Steampunk is "rootable" in the writings of Jules Verne and H. G. Wells and others. We have scifi visions from Victorian and Edwardian lenses. It wasn't needed at the time to explain how you steam power a submarine or a rocket ship, it was just extrapolating "if this goes on" of quick advances in steam power and expecting them to eventually get there.
Similar with a lot of Diselpunk. The 1930s through the 1950s are often referred to as the Golden Age of scifi. There's so much science fiction written in the real world with a zeal for possible futures that never happened. We don't necessarily need a "massive stretch" to explain why technology took a different path or "got stuck" at a particular point. We've plenty of ideas of the exuberance of that era just in the books that they wrote and published themselves.
(Not that we are lacking in literary means to create excuses for the "realism" of retrofuture, either, when we care to. For one obvious instance, the Fallout franchise's nuclear warfare is central to its dieselpunk setting and an obvious reason for technology to get "stuck". For one less obvious reason, I like "For All Mankind" and its "Apollopunk" setting using the excuse of Russia beating the United States to first boots on the Moon and the butterfly impacts that could have had.)
I mean that steampunk looks plausible, because it indeed seems to be purely a historical coincidence that electricity was developed at the same time.
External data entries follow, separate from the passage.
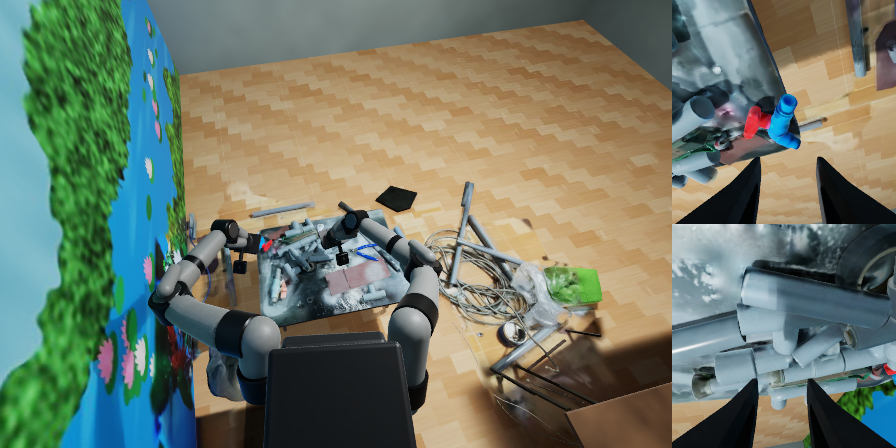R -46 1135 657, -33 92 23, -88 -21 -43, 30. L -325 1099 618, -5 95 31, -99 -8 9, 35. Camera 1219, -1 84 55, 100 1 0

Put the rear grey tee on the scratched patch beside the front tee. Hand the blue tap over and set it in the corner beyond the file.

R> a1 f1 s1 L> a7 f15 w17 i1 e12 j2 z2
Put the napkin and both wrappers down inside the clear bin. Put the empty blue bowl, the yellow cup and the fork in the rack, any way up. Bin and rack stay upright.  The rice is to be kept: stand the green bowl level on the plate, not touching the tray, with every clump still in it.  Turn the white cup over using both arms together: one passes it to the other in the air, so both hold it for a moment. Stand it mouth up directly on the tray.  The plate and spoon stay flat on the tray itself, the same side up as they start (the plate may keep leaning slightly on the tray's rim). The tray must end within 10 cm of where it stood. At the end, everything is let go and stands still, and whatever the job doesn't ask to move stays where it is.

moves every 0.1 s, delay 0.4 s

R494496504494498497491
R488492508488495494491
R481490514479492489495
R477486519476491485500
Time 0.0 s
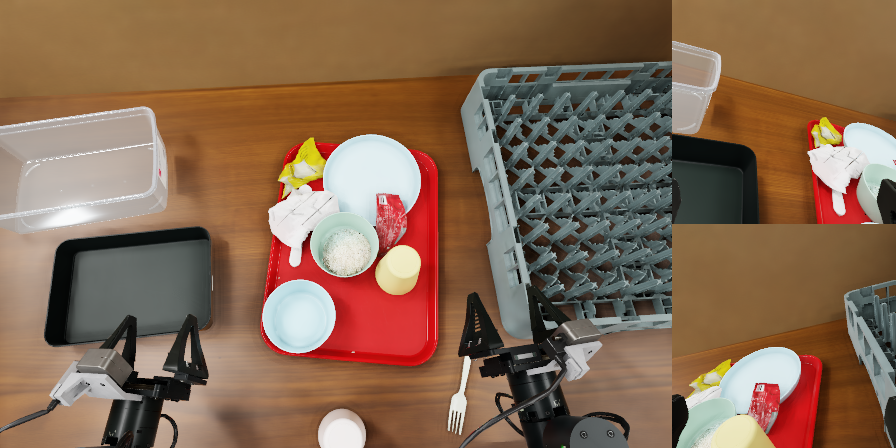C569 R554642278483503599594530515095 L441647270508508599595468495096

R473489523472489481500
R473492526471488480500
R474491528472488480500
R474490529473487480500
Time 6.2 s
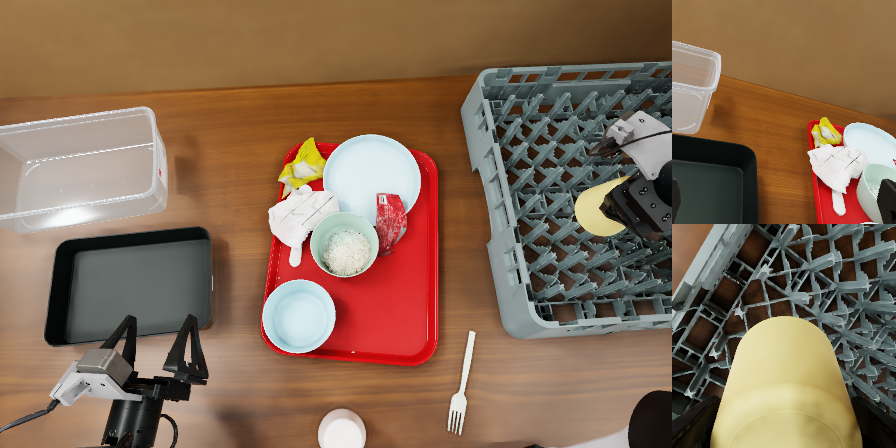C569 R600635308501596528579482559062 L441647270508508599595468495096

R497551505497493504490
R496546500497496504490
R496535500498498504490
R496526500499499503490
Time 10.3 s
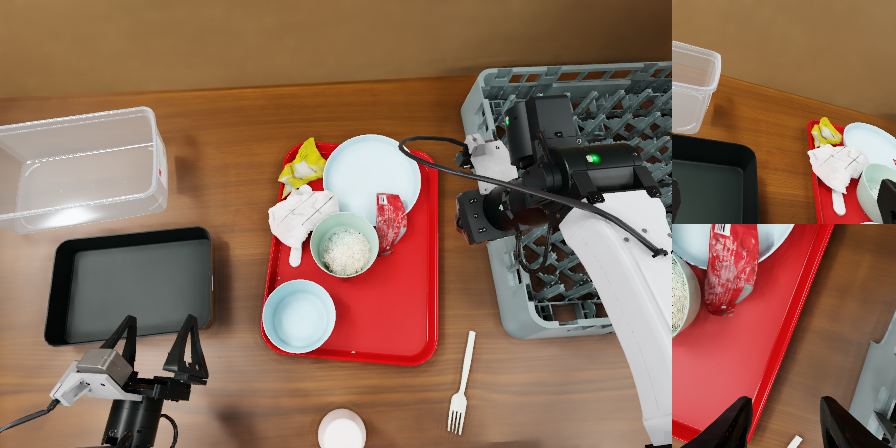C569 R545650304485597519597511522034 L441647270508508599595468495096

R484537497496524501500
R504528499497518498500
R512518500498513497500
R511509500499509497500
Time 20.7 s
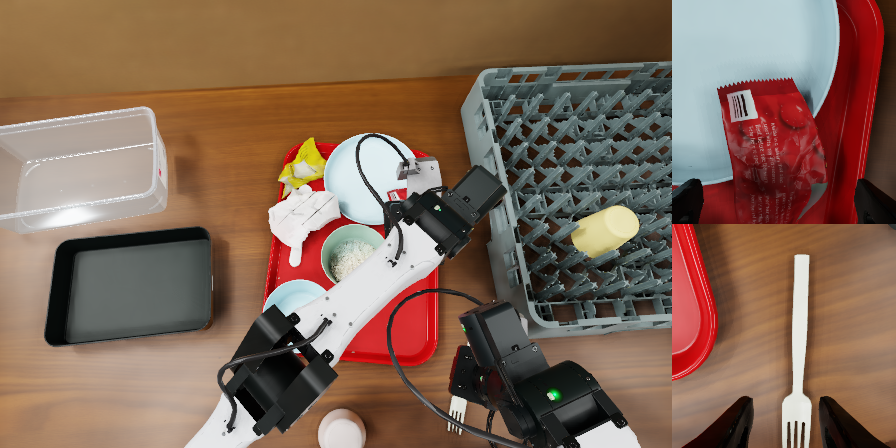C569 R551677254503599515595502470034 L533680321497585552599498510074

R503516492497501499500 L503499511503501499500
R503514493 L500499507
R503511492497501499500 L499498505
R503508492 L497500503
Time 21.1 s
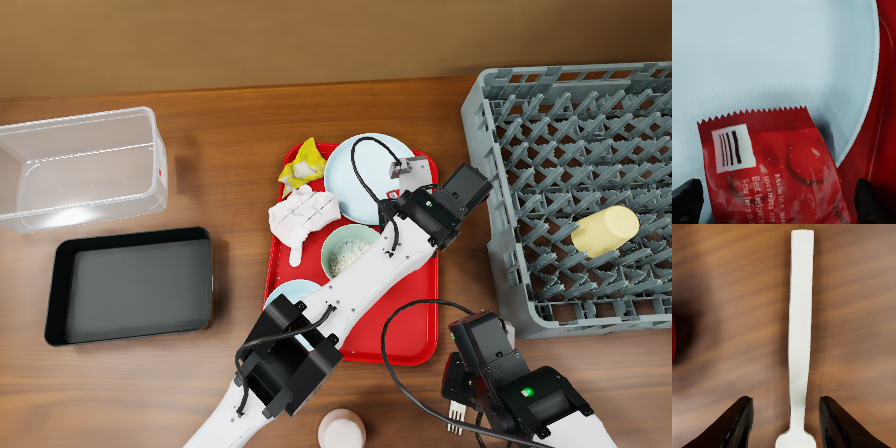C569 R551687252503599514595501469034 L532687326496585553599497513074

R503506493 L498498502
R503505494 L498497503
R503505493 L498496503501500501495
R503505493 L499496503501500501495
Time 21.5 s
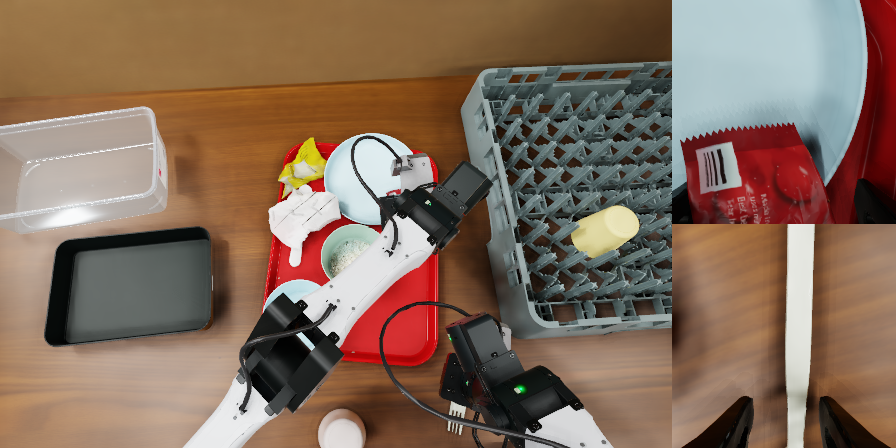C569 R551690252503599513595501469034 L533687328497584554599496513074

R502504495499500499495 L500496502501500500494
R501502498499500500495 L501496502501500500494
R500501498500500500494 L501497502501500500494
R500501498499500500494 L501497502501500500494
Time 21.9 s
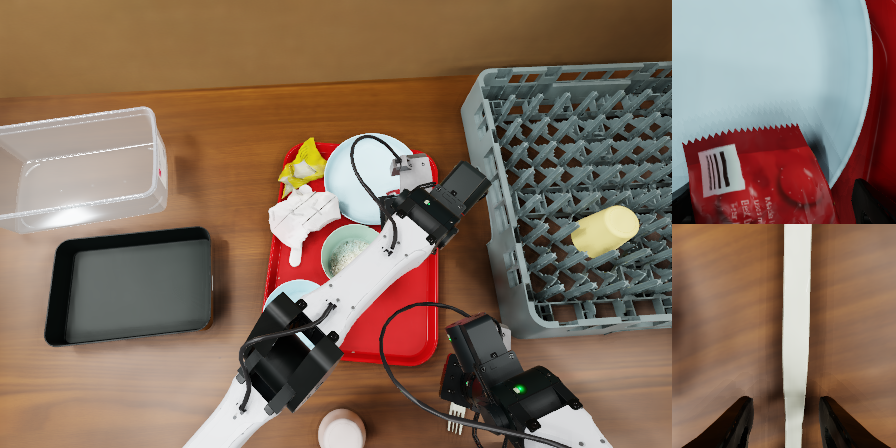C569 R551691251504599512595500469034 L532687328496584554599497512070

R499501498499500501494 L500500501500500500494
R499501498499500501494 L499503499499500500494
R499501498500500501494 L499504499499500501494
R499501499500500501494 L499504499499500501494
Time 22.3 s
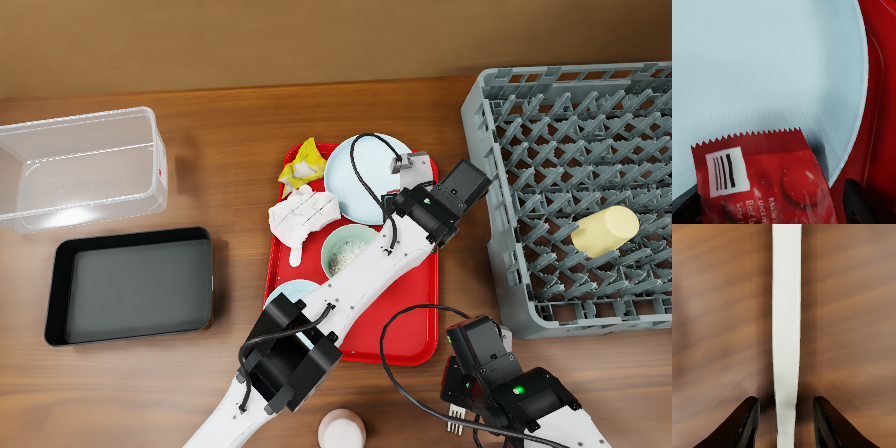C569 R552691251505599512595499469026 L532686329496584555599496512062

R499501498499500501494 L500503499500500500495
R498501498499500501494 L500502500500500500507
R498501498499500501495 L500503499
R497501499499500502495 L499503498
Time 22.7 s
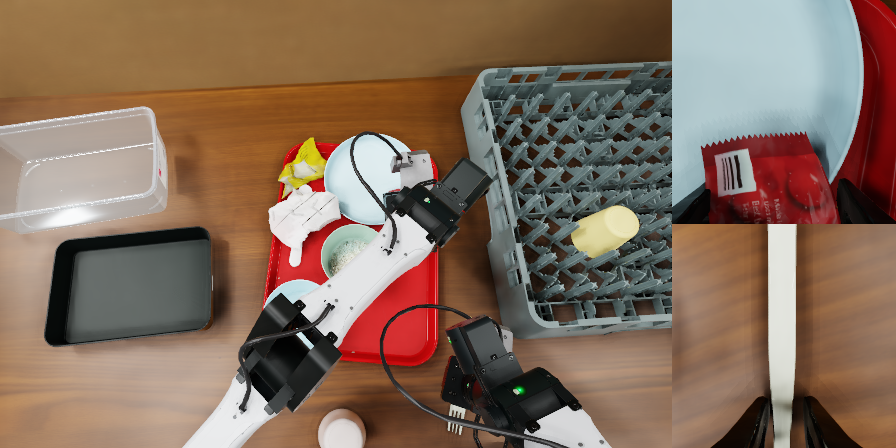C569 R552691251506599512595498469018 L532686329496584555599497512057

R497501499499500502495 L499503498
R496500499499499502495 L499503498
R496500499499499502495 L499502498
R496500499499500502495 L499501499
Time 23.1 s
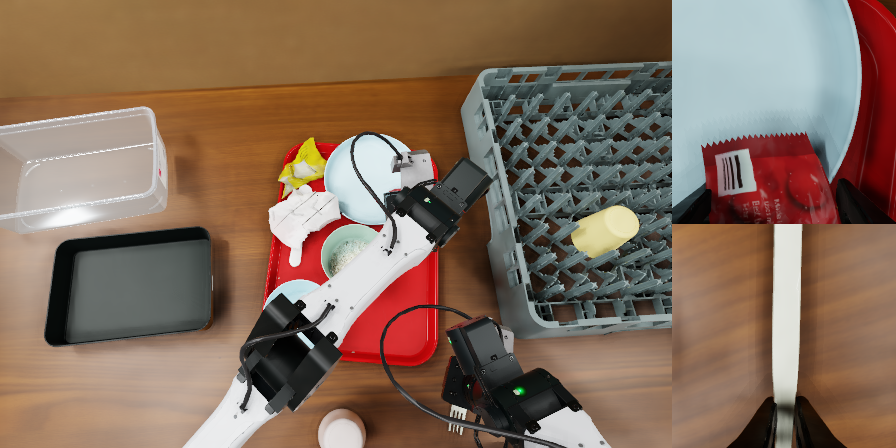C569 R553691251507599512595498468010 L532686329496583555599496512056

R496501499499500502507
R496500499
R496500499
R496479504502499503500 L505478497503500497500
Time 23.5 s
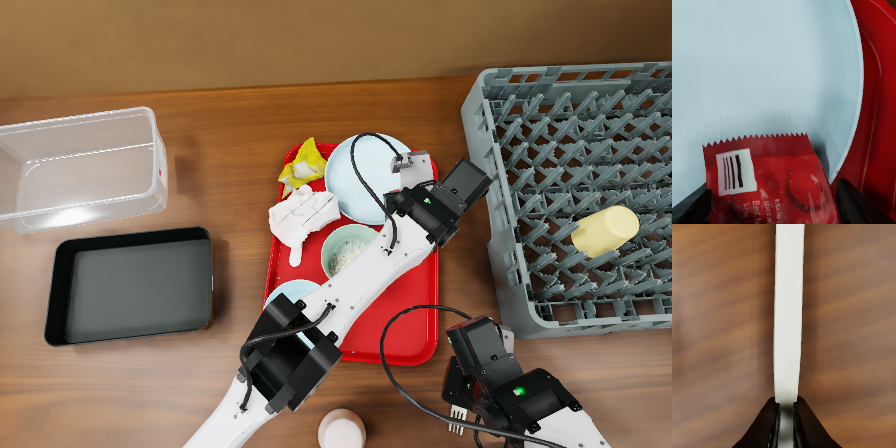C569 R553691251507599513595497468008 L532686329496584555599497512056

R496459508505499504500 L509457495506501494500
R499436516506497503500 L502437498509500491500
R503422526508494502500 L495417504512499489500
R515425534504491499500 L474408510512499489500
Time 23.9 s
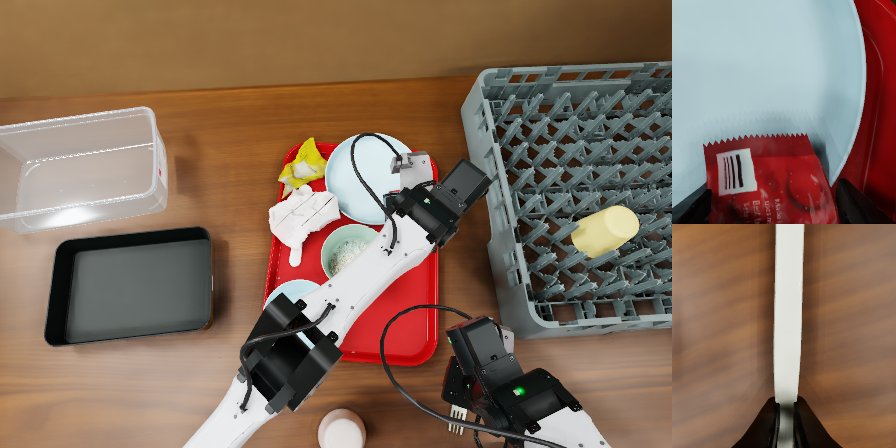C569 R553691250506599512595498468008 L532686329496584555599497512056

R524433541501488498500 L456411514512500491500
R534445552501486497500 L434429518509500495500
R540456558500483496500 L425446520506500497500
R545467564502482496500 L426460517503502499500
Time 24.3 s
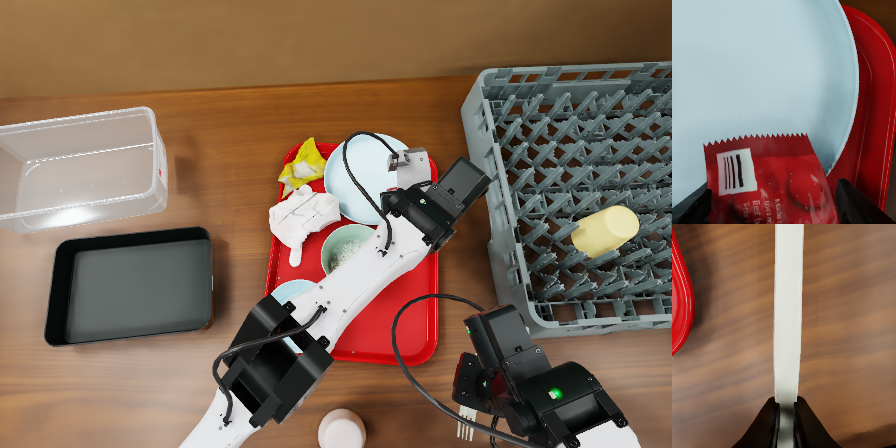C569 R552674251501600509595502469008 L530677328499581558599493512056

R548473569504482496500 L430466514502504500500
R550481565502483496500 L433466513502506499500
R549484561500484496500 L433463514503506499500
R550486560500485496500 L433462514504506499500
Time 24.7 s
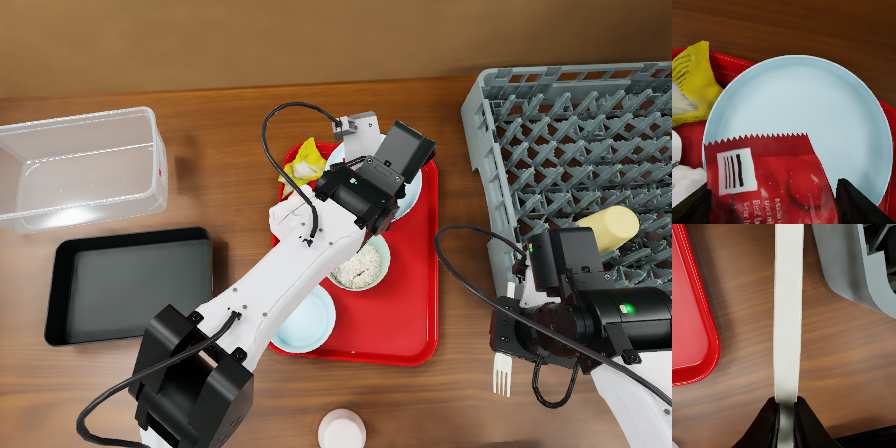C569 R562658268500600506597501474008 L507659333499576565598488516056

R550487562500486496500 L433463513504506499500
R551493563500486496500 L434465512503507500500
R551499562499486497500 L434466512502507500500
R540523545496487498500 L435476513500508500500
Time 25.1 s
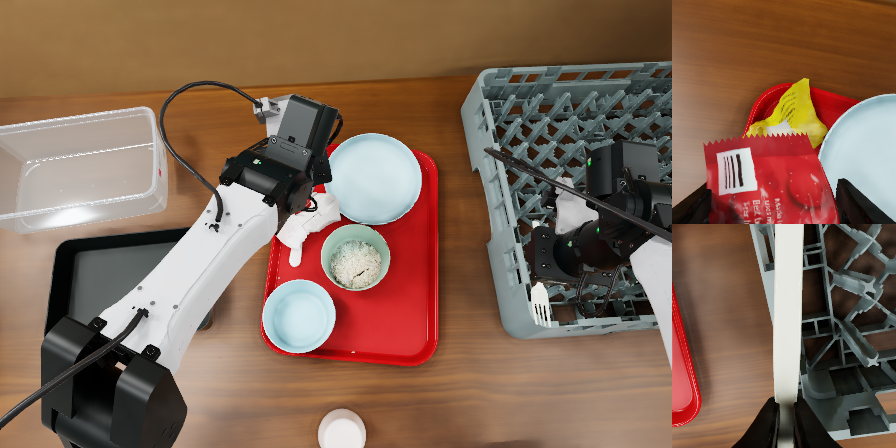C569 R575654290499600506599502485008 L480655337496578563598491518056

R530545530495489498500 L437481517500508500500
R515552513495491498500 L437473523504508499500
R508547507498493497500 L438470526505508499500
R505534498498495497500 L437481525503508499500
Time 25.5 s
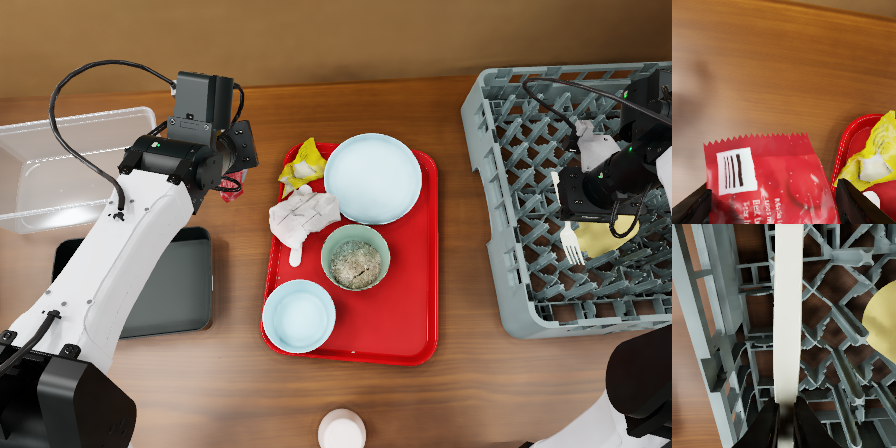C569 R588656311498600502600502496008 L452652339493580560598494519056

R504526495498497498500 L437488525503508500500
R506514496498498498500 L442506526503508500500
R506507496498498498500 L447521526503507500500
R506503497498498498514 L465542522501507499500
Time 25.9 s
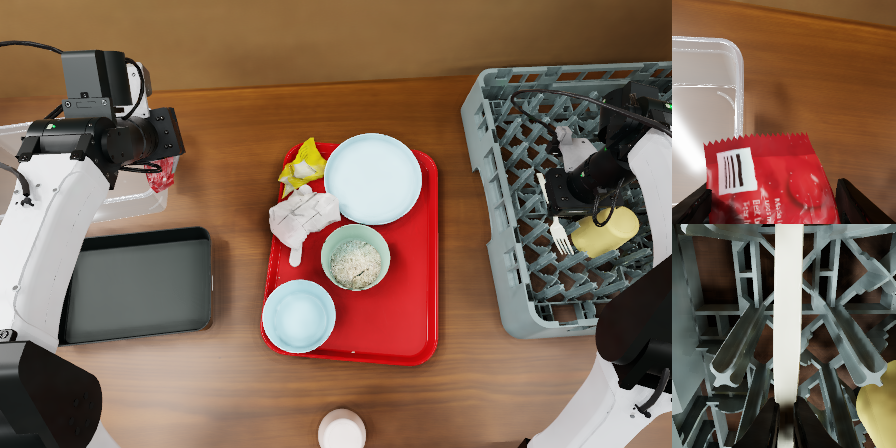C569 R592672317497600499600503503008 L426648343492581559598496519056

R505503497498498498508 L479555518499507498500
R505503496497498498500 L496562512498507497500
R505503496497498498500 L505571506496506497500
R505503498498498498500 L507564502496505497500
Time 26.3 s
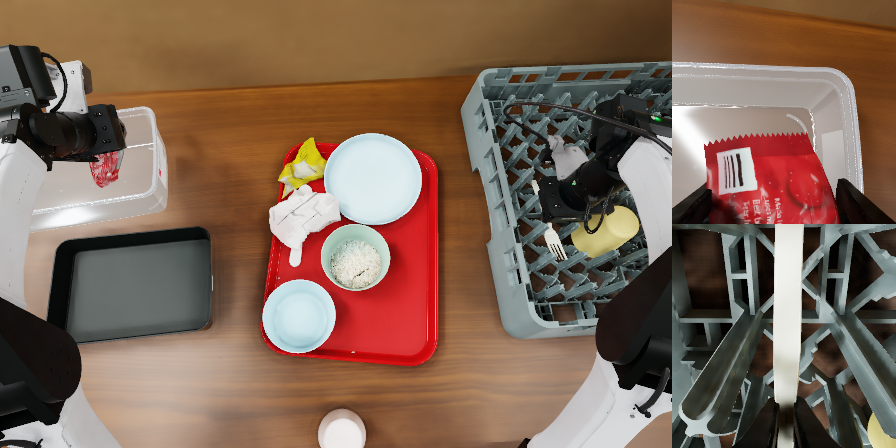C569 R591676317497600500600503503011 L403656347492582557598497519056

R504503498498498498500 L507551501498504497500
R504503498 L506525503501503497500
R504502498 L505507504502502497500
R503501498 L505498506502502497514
They are unrelated, one doesn't follow from the other in any way, so there is no obvious need to have both.
You pretty much need to have both chemistry and electricity, or neither.
Even Jules Verne understood the impossibility (or at least absurd impracticality) of a steam powered submarine, and made Nautilus electric.
It's unclear if internal combustion engines would be developed without electricity, and to what degree they would become practical.
I'm not sure about semiconductors, but the discovery does seem fairly random, and it seems plausible that electronics could just go on with vacuum tubes.
It seems perfectly plausible that nuclear wasn't noticed or practically developed, but, as I said, it just isn't an interesting setting.
Yes, there is something obviously wrong with most LED lights, but it isn't too much of short wavelength light, but on the contrary. It's the near absence of cyan light in most LEDs. Our eyes are by far the most sensitive to it, the majority of receptors in the eye are sensitive to it, and we may focus primarily on it (focus differs for different wavelengths). This is how you get the feeling of something being wrong with your vision as you for example walk into a mall, and so on.
If anything, higher temperature lights seem to make it better, not worse, but the problem will persist as long as the cyan hole stays there.
Sensitivity peak for humans is in cyan (~510nm) only for low-light conditions (night vision / rod cells). In daylight (cone cells) it's green-yellow (555nm).
https://www.giangrandi.ch/optics/eye/eye.shtml
>The eye behaves differently in high or low light conditions: in daylight, for brightness levels above 3 cd/m2 the vision is mainly done by the centre of the retina, we can see colors and the maximum sensitivity is at 555 nm (in the green region). This type of vision is called photopic vision.
That's completely impossible, you would have severe tunnel vision in daylight, if it was true.
There has never been any real evidence that rods stop working in daylight.
Obviously there is an absolutely massive problem that you're missing as you're congratulating yourself on "succeeding" with a massive effort with no clear result.